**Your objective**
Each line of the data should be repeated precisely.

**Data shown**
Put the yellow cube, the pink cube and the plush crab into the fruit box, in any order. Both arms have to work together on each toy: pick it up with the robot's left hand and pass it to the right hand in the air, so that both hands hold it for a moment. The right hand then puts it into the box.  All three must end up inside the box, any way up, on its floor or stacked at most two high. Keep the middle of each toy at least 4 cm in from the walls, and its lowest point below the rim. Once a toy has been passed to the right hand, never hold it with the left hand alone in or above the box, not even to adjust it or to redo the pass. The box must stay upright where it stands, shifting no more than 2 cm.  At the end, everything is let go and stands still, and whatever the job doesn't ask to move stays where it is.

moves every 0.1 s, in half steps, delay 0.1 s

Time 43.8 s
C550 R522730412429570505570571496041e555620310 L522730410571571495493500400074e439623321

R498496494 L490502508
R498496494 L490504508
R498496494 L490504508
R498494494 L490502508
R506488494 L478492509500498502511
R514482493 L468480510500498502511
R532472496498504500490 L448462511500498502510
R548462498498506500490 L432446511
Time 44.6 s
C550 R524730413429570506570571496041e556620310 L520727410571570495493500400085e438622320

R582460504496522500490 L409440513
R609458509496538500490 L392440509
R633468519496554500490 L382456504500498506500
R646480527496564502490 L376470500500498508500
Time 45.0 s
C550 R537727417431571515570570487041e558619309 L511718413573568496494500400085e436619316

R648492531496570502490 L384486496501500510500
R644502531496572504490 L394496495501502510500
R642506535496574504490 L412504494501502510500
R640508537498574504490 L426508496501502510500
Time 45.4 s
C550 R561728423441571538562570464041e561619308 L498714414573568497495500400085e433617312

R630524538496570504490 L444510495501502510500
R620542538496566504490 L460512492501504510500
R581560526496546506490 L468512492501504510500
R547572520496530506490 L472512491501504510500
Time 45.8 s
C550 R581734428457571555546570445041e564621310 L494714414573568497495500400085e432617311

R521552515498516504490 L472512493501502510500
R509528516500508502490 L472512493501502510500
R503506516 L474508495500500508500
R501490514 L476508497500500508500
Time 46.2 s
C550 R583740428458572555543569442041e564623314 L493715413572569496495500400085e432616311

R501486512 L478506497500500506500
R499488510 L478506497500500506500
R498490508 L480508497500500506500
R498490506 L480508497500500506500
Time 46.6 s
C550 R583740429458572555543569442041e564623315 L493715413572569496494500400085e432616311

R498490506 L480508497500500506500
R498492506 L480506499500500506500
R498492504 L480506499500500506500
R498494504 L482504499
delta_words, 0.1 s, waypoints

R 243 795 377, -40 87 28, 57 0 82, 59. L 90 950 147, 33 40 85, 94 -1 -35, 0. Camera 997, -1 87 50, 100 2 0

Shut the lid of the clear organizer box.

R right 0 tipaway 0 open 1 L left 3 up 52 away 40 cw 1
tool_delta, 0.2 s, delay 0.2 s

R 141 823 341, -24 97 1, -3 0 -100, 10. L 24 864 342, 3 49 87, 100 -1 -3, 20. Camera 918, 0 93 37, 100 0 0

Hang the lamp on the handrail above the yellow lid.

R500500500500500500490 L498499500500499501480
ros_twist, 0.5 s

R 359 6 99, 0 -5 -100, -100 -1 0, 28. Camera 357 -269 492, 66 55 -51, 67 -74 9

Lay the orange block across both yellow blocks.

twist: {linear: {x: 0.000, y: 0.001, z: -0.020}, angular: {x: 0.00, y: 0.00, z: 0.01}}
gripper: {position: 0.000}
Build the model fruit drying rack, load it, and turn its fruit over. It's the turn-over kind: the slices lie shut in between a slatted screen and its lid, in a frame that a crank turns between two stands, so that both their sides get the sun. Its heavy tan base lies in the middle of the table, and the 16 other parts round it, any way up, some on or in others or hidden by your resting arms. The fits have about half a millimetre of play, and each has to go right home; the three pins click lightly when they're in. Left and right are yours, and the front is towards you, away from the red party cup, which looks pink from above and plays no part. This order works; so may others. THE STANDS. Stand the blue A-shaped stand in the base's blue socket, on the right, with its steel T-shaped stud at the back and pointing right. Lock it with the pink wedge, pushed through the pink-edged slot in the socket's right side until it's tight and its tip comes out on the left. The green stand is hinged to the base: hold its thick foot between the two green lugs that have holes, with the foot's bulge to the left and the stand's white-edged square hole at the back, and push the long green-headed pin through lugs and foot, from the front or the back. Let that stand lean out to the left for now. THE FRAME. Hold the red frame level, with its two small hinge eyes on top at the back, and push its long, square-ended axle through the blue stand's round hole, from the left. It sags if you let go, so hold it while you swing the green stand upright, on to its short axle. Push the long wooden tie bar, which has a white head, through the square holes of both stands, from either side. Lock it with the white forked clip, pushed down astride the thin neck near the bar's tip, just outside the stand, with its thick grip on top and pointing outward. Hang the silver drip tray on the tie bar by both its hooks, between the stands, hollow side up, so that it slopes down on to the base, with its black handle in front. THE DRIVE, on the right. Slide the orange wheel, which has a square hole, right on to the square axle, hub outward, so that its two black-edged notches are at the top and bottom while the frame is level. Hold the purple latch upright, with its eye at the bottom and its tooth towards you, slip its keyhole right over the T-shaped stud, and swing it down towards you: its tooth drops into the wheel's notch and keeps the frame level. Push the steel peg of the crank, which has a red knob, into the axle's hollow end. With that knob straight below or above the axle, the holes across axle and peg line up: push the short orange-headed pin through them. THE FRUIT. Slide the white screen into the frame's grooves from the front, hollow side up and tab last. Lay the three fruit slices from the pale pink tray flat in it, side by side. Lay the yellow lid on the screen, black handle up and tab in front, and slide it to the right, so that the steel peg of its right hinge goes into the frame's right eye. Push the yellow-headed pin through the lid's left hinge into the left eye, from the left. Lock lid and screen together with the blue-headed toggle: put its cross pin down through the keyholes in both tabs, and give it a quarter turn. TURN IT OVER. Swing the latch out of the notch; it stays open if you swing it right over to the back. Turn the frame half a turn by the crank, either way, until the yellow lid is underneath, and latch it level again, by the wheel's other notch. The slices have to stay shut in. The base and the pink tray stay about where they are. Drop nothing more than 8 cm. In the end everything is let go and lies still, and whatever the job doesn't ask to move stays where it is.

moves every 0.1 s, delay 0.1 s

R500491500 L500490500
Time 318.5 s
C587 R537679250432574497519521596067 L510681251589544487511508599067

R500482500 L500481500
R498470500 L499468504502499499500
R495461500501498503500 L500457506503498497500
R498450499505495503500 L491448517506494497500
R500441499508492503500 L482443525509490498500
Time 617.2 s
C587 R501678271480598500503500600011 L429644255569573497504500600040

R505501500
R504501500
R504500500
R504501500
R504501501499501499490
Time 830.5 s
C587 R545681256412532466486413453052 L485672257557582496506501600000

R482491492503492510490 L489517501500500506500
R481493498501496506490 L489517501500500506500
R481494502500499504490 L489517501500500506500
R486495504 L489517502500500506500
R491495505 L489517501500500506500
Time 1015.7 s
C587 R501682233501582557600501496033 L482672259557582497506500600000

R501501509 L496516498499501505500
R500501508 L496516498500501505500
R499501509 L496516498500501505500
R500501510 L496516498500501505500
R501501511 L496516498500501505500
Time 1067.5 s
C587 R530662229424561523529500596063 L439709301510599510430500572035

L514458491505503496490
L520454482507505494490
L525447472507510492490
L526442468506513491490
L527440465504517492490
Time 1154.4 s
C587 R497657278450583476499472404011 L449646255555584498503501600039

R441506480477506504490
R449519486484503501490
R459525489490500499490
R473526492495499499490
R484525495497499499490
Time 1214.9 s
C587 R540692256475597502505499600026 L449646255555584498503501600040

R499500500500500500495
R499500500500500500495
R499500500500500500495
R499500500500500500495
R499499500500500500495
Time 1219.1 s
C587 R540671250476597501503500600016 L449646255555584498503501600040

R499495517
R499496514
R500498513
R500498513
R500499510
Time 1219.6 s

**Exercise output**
Put the yellow cube, the pink cube and the plush crab into the fruit box, in any order. Both arms have to work together on each toy: pick it up with the robot's left hand and pass it to the right hand in the air, so that both hands hold it for a moment. The right hand then puts it into the box.  All three must end up inside the box, any way up, on its floor or stacked at most two high. Keep the middle of each toy at least 4 cm in from the walls, and its lowest point below the rim. Once a toy has been passed to the right hand, never hold it with the left hand alone in or above the box, not even to adjust it or to redo the pass. The box must stay upright where it stands, shifting no more than 2 cm.  At the end, everything is let go and stands still, and whatever the job doesn't ask to move stays where it is.

moves every 0.1 s, in half steps, delay 0.1 s

Time 43.8 s
C550 R522730412429570505570571496041e555620310 L522730410571571495493500400074e439623321

R498496494 L490502508
R498496494 L490504508
R498496494 L490504508
R498494494 L490502508
R506488494 L478492509500498502511
R514482493 L468480510500498502511
R532472496498504500490 L448462511500498502510
R548462498498506500490 L432446511
Time 44.6 s
C550 R524730413429570506570571496041e556620310 L520727410571570495493500400085e438622320

R582460504496522500490 L409440513
R609458509496538500490 L392440509
R633468519496554500490 L382456504500498506500
R646480527496564502490 L376470500500498508500
Time 45.0 s
C550 R537727417431571515570570487041e558619309 L511718413573568496494500400085e436619316

R648492531496570502490 L384486496501500510500
R644502531496572504490 L394496495501502510500
R642506535496574504490 L412504494501502510500
R640508537498574504490 L426508496501502510500
Time 45.4 s
C550 R561728423441571538562570464041e561619308 L498714414573568497495500400085e433617312

R630524538496570504490 L444510495501502510500
R620542538496566504490 L460512492501504510500
R581560526496546506490 L468512492501504510500
R547572520496530506490 L472512491501504510500
Time 45.8 s
C550 R581734428457571555546570445041e564621310 L494714414573568497495500400085e432617311

R521552515498516504490 L472512493501502510500
R509528516500508502490 L472512493501502510500
R503506516 L474508495500500508500
R501490514 L476508497500500508500
Time 46.2 s
C550 R583740428458572555543569442041e564623314 L493715413572569496495500400085e432616311

R501486512 L478506497500500506500
R499488510 L478506497500500506500
R498490508 L480508497500500506500
R498490506 L480508497500500506500
Time 46.6 s
C550 R583740429458572555543569442041e564623315 L493715413572569496494500400085e432616311

R498490506 L480508497500500506500
R498492506 L480506499500500506500
R498492504 L480506499500500506500
R498494504 L482504499
delta_words, 0.1 s, waypoints

R 243 795 377, -40 87 28, 57 0 82, 59. L 90 950 147, 33 40 85, 94 -1 -35, 0. Camera 997, -1 87 50, 100 2 0

Shut the lid of the clear organizer box.

R right 0 tipaway 0 open 1 L left 3 up 52 away 40 cw 1
tool_delta, 0.2 s, delay 0.2 s

R 141 823 341, -24 97 1, -3 0 -100, 10. L 24 864 342, 3 49 87, 100 -1 -3, 20. Camera 918, 0 93 37, 100 0 0

Hang the lamp on the handrail above the yellow lid.

R500500500500500500490 L498499500500499501480
ros_twist, 0.5 s

R 359 6 99, 0 -5 -100, -100 -1 0, 28. Camera 357 -269 492, 66 55 -51, 67 -74 9

Lay the orange block across both yellow blocks.

twist: {linear: {x: 0.000, y: 0.001, z: -0.020}, angular: {x: 0.00, y: 0.00, z: 0.01}}
gripper: {position: 0.000}
Build the model fruit drying rack, load it, and turn its fruit over. It's the turn-over kind: the slices lie shut in between a slatted screen and its lid, in a frame that a crank turns between two stands, so that both their sides get the sun. Its heavy tan base lies in the middle of the table, and the 16 other parts round it, any way up, some on or in others or hidden by your resting arms. The fits have about half a millimetre of play, and each has to go right home; the three pins click lightly when they're in. Left and right are yours, and the front is towards you, away from the red party cup, which looks pink from above and plays no part. This order works; so may others. THE STANDS. Stand the blue A-shaped stand in the base's blue socket, on the right, with its steel T-shaped stud at the back and pointing right. Lock it with the pink wedge, pushed through the pink-edged slot in the socket's right side until it's tight and its tip comes out on the left. The green stand is hinged to the base: hold its thick foot between the two green lugs that have holes, with the foot's bulge to the left and the stand's white-edged square hole at the back, and push the long green-headed pin through lugs and foot, from the front or the back. Let that stand lean out to the left for now. THE FRAME. Hold the red frame level, with its two small hinge eyes on top at the back, and push its long, square-ended axle through the blue stand's round hole, from the left. It sags if you let go, so hold it while you swing the green stand upright, on to its short axle. Push the long wooden tie bar, which has a white head, through the square holes of both stands, from either side. Lock it with the white forked clip, pushed down astride the thin neck near the bar's tip, just outside the stand, with its thick grip on top and pointing outward. Hang the silver drip tray on the tie bar by both its hooks, between the stands, hollow side up, so that it slopes down on to the base, with its black handle in front. THE DRIVE, on the right. Slide the orange wheel, which has a square hole, right on to the square axle, hub outward, so that its two black-edged notches are at the top and bottom while the frame is level. Hold the purple latch upright, with its eye at the bottom and its tooth towards you, slip its keyhole right over the T-shaped stud, and swing it down towards you: its tooth drops into the wheel's notch and keeps the frame level. Push the steel peg of the crank, which has a red knob, into the axle's hollow end. With that knob straight below or above the axle, the holes across axle and peg line up: push the short orange-headed pin through them. THE FRUIT. Slide the white screen into the frame's grooves from the front, hollow side up and tab last. Lay the three fruit slices from the pale pink tray flat in it, side by side. Lay the yellow lid on the screen, black handle up and tab in front, and slide it to the right, so that the steel peg of its right hinge goes into the frame's right eye. Push the yellow-headed pin through the lid's left hinge into the left eye, from the left. Lock lid and screen together with the blue-headed toggle: put its cross pin down through the keyholes in both tabs, and give it a quarter turn. TURN IT OVER. Swing the latch out of the notch; it stays open if you swing it right over to the back. Turn the frame half a turn by the crank, either way, until the yellow lid is underneath, and latch it level again, by the wheel's other notch. The slices have to stay shut in. The base and the pink tray stay about where they are. Drop nothing more than 8 cm. In the end everything is let go and lies still, and whatever the job doesn't ask to move stays where it is.

moves every 0.1 s, delay 0.1 s

R500491500 L500490500
Time 318.5 s
C587 R537679250432574497519521596067 L510681251589544487511508599067

R500482500 L500481500
R498470500 L499468504502499499500
R495461500501498503500 L500457506503498497500
R498450499505495503500 L491448517506494497500
R500441499508492503500 L482443525509490498500
Time 617.2 s
C587 R501678271480598500503500600011 L429644255569573497504500600040

R505501500
R504501500
R504500500
R504501500
R504501501499501499490
Time 830.5 s
C587 R545681256412532466486413453052 L485672257557582496506501600000

R482491492503492510490 L489517501500500506500
R481493498501496506490 L489517501500500506500
R481494502500499504490 L489517501500500506500
R486495504 L489517502500500506500
R491495505 L489517501500500506500
Time 1015.7 s
C587 R501682233501582557600501496033 L482672259557582497506500600000

R501501509 L496516498499501505500
R500501508 L496516498500501505500
R499501509 L496516498500501505500
R500501510 L496516498500501505500
R501501511 L496516498500501505500
Time 1067.5 s
C587 R530662229424561523529500596063 L439709301510599510430500572035

L514458491505503496490
L520454482507505494490
L525447472507510492490
L526442468506513491490
L527440465504517492490
Time 1154.4 s
C587 R497657278450583476499472404011 L449646255555584498503501600039

R441506480477506504490
R449519486484503501490
R459525489490500499490
R473526492495499499490
R484525495497499499490
Time 1214.9 s
C587 R540692256475597502505499600026 L449646255555584498503501600040

R499500500500500500495
R499500500500500500495
R499500500500500500495
R499500500500500500495
R499499500500500500495
Time 1219.1 s
C587 R540671250476597501503500600016 L449646255555584498503501600040

R499495517
R499496514
R500498513
R500498513
R500499510
Time 1219.6 s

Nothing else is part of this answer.